M. Gary Pillitteri: J'ai une dernière question à vous poser, M. Baillie. Lors de votre comparution devant l'autre comité, vous avez déclaré qu'il n'était pas possible de conserver le statu quo et qu'il nous fallait faire quelque chose. L'autre banque, qui devait fusionner avec vous... Je me souviens que mon collègue vous a posé une question, et je me souviens que certaines de mes questions étaient directes. Je vous ai dit que j'étais un petit entrepreneur ayant un projet et qui voulait bâtir sa propre entreprise. J'ai dû m'adresser à trois établissements de prêts avant de pouvoir finalement mettre sur pied mon entreprise. Si vous n'aviez été que trois dans ce pays, je n'aurais probablement pas pu y parvenir, parce que je ne sais pas à quel point la concurrence... Vous dites que vous avez besoin d'acquérir une plus grande taille pour être plus compétitifs. D'un autre côté, je ne pense pas que j'aurais pu parvenir à mes fins s'il n'y avait eu que trois établissements de prêts.

• 2000

Laissez-moi vous poser à nouveau la question suivante. Chaque fois que je me présentais à la banque, il me fallait déposer un projet d'entreprise. Si les responsables n'aimaient pas mon premier projet d'entreprise, je devais en rapporter un autre. Vous bénéficiez d'une licence accordée par le gouvernement du Canada au nom du Parlement, qui vous permet d'exploiter votre entreprise. Vous nous dites que vous êtes responsable d'un côté envers vos actionnaires mais, de l'autre, vous êtes aussi responsable envers le gouvernement du Canada, qui vous a accordé une licence d'exploitation.

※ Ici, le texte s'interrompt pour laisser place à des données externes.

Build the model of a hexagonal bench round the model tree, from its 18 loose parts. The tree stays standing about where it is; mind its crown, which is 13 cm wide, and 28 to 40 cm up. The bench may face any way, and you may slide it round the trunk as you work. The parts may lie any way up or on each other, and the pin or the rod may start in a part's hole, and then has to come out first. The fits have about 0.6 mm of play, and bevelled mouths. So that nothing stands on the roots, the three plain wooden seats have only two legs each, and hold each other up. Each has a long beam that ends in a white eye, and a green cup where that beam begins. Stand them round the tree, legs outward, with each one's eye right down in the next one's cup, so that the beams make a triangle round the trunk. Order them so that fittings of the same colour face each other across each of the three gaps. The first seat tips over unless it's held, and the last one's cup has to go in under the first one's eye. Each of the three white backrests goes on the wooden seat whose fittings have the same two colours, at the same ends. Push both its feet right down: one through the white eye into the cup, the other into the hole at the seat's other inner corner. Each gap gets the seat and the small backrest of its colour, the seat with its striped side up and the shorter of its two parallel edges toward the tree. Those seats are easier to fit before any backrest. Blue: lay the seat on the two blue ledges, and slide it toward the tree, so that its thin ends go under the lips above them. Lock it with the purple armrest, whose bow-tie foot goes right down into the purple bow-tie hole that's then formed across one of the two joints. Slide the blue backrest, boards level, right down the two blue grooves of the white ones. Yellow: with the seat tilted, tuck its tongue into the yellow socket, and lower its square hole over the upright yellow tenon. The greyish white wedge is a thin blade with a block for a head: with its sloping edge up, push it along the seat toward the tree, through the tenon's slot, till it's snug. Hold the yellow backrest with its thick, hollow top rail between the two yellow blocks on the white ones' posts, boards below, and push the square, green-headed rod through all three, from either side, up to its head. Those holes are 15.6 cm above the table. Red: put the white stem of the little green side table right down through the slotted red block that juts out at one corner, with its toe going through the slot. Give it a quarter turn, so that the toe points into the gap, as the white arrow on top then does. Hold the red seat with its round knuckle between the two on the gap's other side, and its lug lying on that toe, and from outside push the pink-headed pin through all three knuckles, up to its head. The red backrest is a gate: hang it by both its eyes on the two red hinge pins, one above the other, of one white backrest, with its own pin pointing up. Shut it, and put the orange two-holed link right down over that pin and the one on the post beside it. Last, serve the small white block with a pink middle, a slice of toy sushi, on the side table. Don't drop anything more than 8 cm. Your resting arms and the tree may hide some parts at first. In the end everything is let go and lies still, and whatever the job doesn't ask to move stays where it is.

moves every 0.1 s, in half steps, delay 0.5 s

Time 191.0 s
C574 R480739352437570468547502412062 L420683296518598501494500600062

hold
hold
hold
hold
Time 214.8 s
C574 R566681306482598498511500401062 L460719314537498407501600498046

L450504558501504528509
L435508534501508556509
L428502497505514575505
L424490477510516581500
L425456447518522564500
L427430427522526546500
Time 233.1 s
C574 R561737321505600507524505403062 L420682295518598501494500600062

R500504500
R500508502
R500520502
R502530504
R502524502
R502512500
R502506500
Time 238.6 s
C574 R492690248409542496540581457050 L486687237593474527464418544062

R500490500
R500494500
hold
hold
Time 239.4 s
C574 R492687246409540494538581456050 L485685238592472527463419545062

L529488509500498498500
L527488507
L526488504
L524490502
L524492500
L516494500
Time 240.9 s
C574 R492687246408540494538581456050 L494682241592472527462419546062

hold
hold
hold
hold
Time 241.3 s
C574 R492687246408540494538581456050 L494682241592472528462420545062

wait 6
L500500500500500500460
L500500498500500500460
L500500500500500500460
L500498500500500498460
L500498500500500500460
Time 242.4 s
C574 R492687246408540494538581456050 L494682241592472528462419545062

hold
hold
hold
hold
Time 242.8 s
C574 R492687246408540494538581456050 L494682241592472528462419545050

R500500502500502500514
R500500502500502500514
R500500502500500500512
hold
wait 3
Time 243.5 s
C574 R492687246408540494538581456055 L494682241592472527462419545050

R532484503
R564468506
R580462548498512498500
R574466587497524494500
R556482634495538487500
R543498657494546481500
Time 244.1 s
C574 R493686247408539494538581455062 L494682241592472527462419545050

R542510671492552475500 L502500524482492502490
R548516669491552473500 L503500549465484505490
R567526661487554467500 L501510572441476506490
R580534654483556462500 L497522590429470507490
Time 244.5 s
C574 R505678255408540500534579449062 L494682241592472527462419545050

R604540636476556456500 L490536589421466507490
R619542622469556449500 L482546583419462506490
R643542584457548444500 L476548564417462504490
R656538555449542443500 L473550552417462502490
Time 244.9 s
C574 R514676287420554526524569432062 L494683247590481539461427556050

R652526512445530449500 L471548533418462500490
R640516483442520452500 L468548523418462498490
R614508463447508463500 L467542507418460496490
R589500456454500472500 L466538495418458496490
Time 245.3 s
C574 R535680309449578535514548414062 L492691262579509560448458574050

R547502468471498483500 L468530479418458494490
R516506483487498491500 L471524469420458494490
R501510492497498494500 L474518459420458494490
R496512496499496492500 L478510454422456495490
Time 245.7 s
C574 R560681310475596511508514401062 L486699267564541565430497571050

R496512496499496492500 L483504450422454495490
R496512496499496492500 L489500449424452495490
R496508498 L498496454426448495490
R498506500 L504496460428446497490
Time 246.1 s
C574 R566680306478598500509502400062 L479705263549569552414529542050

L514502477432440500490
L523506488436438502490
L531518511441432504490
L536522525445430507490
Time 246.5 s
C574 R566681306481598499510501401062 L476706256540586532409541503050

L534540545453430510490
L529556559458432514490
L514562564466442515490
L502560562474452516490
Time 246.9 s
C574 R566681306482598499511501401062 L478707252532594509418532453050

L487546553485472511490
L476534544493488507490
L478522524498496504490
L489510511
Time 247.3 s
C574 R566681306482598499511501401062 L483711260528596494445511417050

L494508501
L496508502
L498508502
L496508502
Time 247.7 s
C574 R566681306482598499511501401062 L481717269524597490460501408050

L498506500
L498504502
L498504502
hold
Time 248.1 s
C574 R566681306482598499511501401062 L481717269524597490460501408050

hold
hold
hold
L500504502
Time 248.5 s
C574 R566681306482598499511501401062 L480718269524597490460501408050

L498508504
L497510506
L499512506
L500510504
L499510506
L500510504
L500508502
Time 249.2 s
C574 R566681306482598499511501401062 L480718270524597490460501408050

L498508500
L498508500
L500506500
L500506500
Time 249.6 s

Pouvez-vous nous présenter votre projet d'entreprise, complet et détaillé, au sujet des fusions?

M. A. Charles Baillie: Je crois comprendre que ce projet d'entreprise sera présenté au moment de l'étude d'impact sur le public. Il nous est difficile à l'heure actuelle de présenter un projet d'entreprise tant que nous ne savons pas ce qui va être jugé acceptable par le Bureau de la concurrence, qui va certainement autoriser certaines choses et en refuser d'autres. Une fois que ce cadre aura été fixé et que nous pourrons collaborer avec notre nouvel associé, nous serons en mesure de concevoir un projet d'entreprise et de le présenter. J'ai la conviction que les conclusions du Bureau de la concurrence seront connues au moment où l'on procédera à l'étude d'impact sur le public. C'est alors que nous présenterons ce projet.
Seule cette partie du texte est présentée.